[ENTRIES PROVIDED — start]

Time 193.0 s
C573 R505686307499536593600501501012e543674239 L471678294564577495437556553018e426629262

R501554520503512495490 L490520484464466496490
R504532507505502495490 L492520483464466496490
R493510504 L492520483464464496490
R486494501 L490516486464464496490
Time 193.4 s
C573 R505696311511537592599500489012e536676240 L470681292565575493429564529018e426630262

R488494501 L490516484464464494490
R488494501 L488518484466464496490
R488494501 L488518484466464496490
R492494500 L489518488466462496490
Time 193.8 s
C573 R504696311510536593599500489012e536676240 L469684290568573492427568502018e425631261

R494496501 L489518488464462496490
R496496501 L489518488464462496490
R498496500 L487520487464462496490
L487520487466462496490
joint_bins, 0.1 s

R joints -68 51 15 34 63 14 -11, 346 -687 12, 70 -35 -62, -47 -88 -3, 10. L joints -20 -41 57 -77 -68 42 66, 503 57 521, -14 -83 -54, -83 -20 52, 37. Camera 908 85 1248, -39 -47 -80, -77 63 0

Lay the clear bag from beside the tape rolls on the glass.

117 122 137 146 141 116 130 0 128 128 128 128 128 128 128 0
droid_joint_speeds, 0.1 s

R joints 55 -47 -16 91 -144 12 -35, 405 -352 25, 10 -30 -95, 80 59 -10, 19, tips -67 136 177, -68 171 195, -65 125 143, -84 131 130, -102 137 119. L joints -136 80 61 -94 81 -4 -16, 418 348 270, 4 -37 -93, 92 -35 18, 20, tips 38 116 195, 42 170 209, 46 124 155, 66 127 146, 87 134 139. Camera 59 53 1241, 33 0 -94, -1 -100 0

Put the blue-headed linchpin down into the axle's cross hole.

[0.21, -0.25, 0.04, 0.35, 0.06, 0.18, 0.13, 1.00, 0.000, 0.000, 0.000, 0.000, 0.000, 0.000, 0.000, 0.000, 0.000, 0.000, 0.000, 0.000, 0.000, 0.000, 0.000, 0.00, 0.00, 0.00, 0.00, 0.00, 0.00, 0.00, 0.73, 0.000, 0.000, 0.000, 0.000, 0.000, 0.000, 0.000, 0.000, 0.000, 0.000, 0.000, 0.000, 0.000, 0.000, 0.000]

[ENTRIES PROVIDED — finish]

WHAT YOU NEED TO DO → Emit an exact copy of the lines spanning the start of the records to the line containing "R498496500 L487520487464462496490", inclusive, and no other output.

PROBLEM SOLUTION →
Time 193.0 s
C573 R505686307499536593600501501012e543674239 L471678294564577495437556553018e426629262

R501554520503512495490 L490520484464466496490
R504532507505502495490 L492520483464466496490
R493510504 L492520483464464496490
R486494501 L490516486464464496490
Time 193.4 s
C573 R505696311511537592599500489012e536676240 L470681292565575493429564529018e426630262

R488494501 L490516484464464494490
R488494501 L488518484466464496490
R488494501 L488518484466464496490
R492494500 L489518488466462496490
Time 193.8 s
C573 R504696311510536593599500489012e536676240 L469684290568573492427568502018e425631261

R494496501 L489518488464462496490
R496496501 L489518488464462496490
R498496500 L487520487464462496490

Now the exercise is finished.